British Garden Tours - September 2013
First stop on a two-week trip, London, England. I had six days in London, each day I went to a different garden in or within striking distance of London.
- The Garden Museum & Dan Pearson installation
- RHS Wisley & the impressive long borders
- Kew Gardens
- Chelsea Physic Gardens
- Beth Chatto Gardens, Colchester - home of right plant, right place
- Battersea Park & Sarah Price installation
The Garden Museum
The impetus for my journey was a lecture by Dan Pearson and Piet Oudolf at The Garden Museum in early September that I desperately wanted to attend - two of my favourite design influences in one room at the same time, discussing their approaches and practices - as well as a retrospective of Dan Pearson’s work. They didn’t let me down, it was a great discussion, enlightening and entertaining, great photos, thrilling to be there amongst so many keen gardeners.
The rest of this trip was built around the lecture – I decided to focus on some of the famous gardens in and around London that are often mentioned in my British gardening magazines but that I had never visited in person: Wisley, Kew, Chelsea Physic, Great Dixter, Beth Chatto. I had also planned to tour some Piet Oudolf gardens during the second of my two weeks in England, but this was eclipsed by the opportunity to spend the whole of my second week at Great Dixter…more on that in my next entry.
Dan designed a lovely, peaceful garden that was installed in the courtyard of the Garden Museum at Lambeth Palace – it was a welcome refuge from the mad busy-ness and noisiness of London's streets.
RHS Wisley
The big draw for me here was a chance to see the Piet Oudolf planting – we see so many beautiful and incredibly impressive photos in the press and in books, I was really excited to experience one in person. The borders at Wisley were designed to be a more naturalistic and contemporary version of traditional perennial borders, but, sadly, it proved to be a bit of a let-down. There was not much in flower in early September - I had hoped that this garden would be at its peak at the end of the summer – and parts of it were collapsing, apparently, according to another visitor, because it wasn’t being watered.
But there were unanticipated pleasures. I stumbled upon this as I was striding along on my way to the Oudolf garden. Completely stopped me in my tracks, I’d never seen such vast perennial borders.
The late summer perennial borders led me up the grassy slope to this impressive Henry Moore sculpture. You can just make it out in the distance in the first photo – an incredible vista.
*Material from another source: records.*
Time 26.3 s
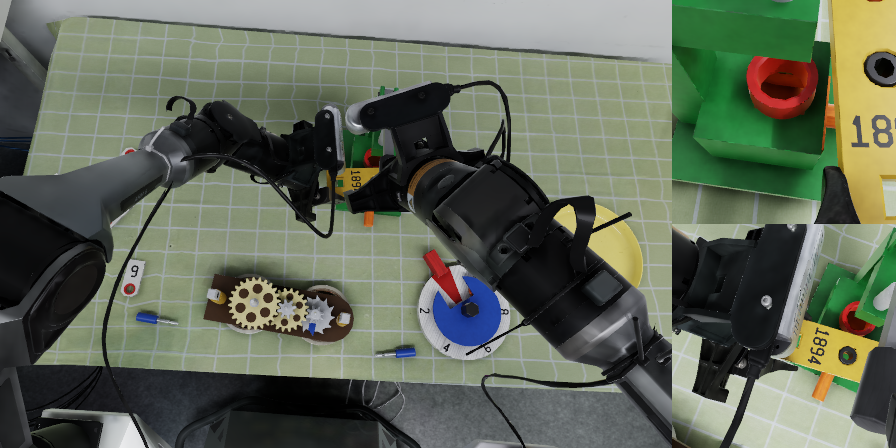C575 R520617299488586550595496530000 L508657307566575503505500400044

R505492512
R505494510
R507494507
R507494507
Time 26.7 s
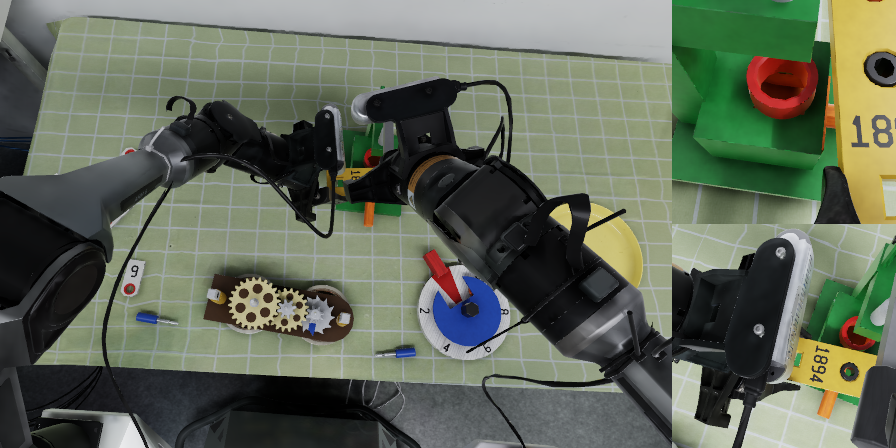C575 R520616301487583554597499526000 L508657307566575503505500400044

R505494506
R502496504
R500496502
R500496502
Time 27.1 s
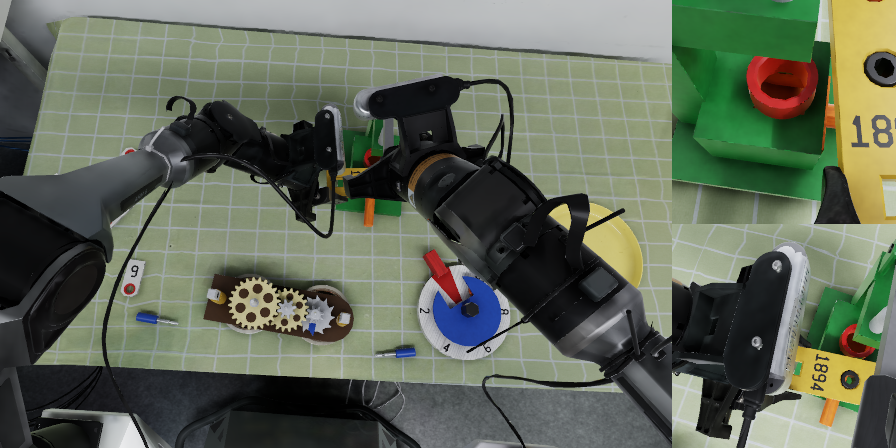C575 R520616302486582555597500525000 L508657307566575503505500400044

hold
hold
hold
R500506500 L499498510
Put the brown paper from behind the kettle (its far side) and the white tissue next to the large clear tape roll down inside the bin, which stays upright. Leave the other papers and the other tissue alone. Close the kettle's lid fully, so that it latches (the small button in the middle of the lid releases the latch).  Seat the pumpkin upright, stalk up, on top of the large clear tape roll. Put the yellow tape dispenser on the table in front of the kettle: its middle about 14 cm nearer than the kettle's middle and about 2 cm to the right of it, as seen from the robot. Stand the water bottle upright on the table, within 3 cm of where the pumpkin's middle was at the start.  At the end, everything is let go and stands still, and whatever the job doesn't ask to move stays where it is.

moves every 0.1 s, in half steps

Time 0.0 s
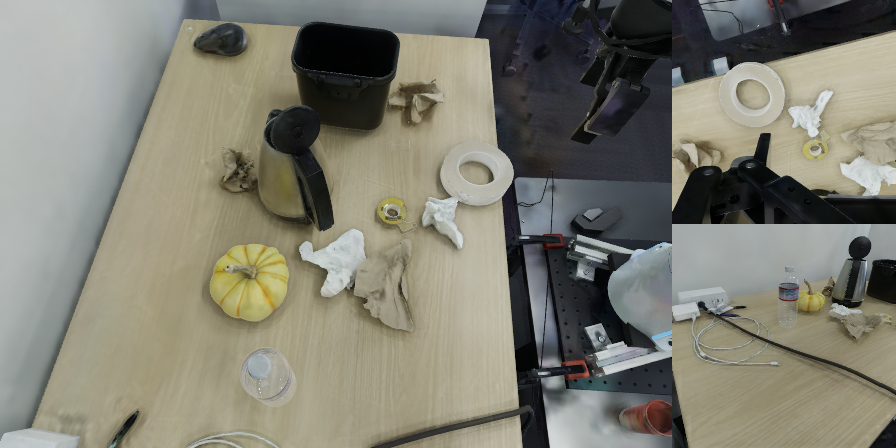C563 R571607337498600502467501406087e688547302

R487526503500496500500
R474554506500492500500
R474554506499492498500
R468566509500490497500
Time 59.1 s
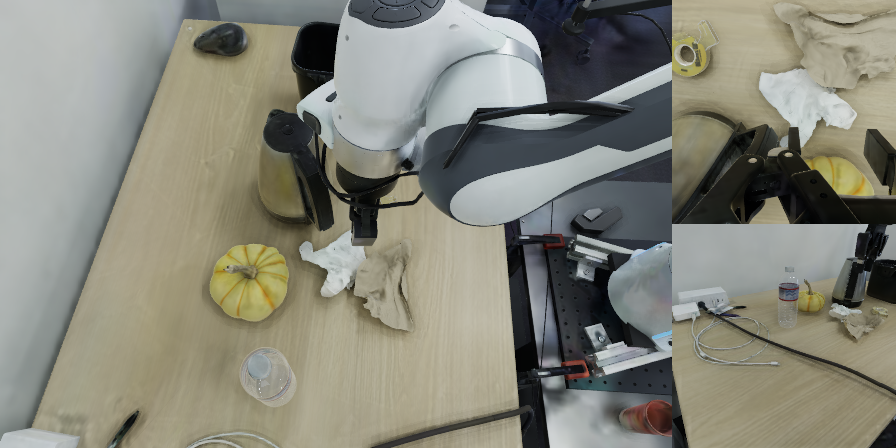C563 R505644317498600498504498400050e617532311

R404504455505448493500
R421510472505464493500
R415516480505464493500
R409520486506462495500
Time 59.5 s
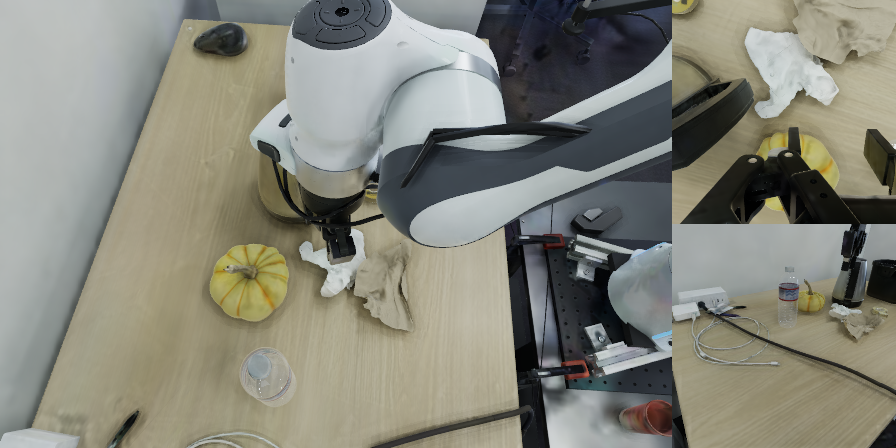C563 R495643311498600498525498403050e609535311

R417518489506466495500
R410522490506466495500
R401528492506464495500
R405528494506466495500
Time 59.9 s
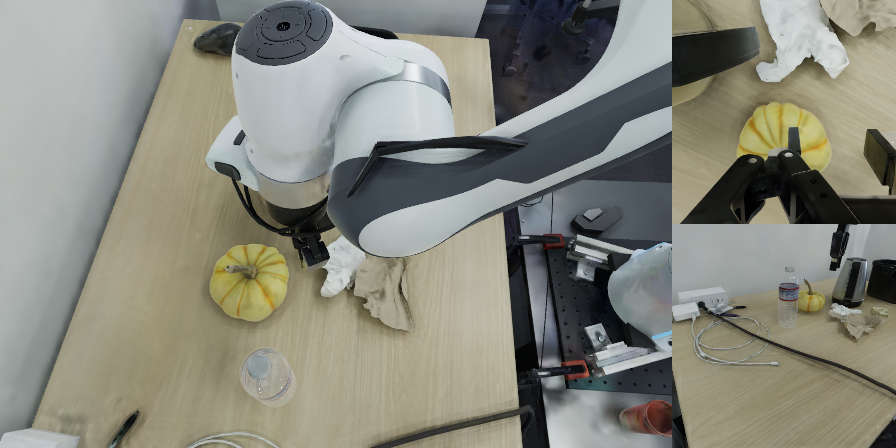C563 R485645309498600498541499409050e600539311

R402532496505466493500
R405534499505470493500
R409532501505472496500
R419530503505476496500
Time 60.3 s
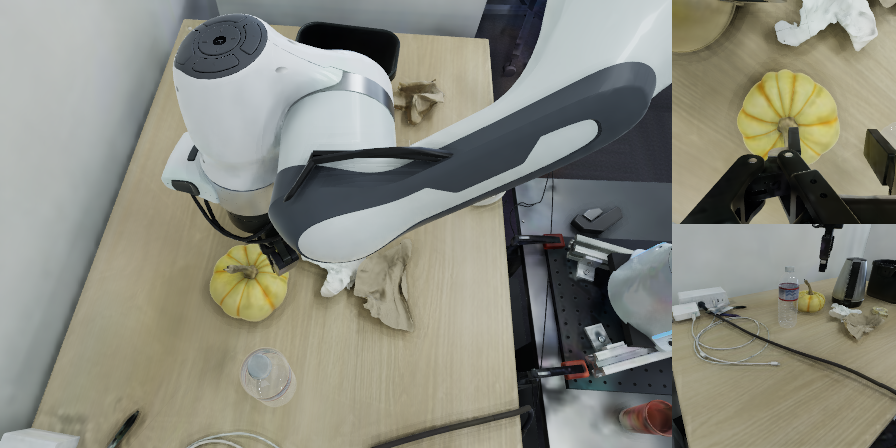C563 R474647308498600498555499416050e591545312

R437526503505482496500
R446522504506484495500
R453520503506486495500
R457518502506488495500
The Trial Grounds at Wisley.
Kew Royal Botanic Gardens
Kew Gardens is a botanical research and education institution, founded in 1840, and is home to the world’s largest collection of living plants. I wasn’t sure what I would find here – I knew there were Victorian glasshouses, plant collections and an impressive arboretum, but I hadn’t anticipated the vast scale of the site. It was huge – 130 hectares – and it was an impossible challenge to get round it all in one day. I resorted to the train-ride as the afternoon progressed, so that I could at least say I’d seen most of the main areas. There were loads of big landscape vistas but very little in the way of traditional borders and planting displays.
Chelsea Physic Gardens
Chelsea Physic Garden is a beautiful oasis in the heart of London, an amazing, enclosed, almost secret, green space to escape to. It was a private training ground for apothecaries for most of its existence - it only opened to the public in 1983 when it became a registered charity. It is the second oldest botanical garden in Britain, founded in 1673, and was an important centre of botany and plant exchange, particularly linked with medicinal plants.
Dinner is served in the garden several evenings each summer and it’s an incredibly lovely setting. I, rather luckily, turned up on an open evening quite by chance and was able to enjoy dinner and sunset in the garden, as well as an extra long time to ramble round and explore the gardens.
Beth Chatto Gardens, Colchester
Beth Chatto pioneered the “right plant, right place” philosophy of plant growing on her property, which she has described as an overgrown wasteland with poor gravel soil and boggy hollows. She developed her gardens exclusively according to soil conditions, climate, rainfall and local wildlife.
Plants are carefully placed in the garden according to the growing conditions that they prefer, and are only watered during their first year in the garden – then they have to make a go of it on their own. The gravel garden, formerly a car park, was looking great, but the rest of the garden, particularly the woodland, was fairly quiet at this time of year. A bit of a disappointment after a fairly epic journey by tube, train and taxi. Thank goodness for the tea shop where I regained my composure before venturing round the garden and then a long browse through the extensive and wonderful nursery collection. Wished I could have taken plants home!
Battersea Park, London
I had seen a beautiful photo spread in Gardens Illustrated of a newly-planted Old English Garden in Battersea Park, designed by Sarah Price. As I was staying immediately behind the park, I expected a lovely garden would be close at hand.
But the beds were in a terribly sad state when I arrived in September. Overgrown, collapsing, boxwoods dying.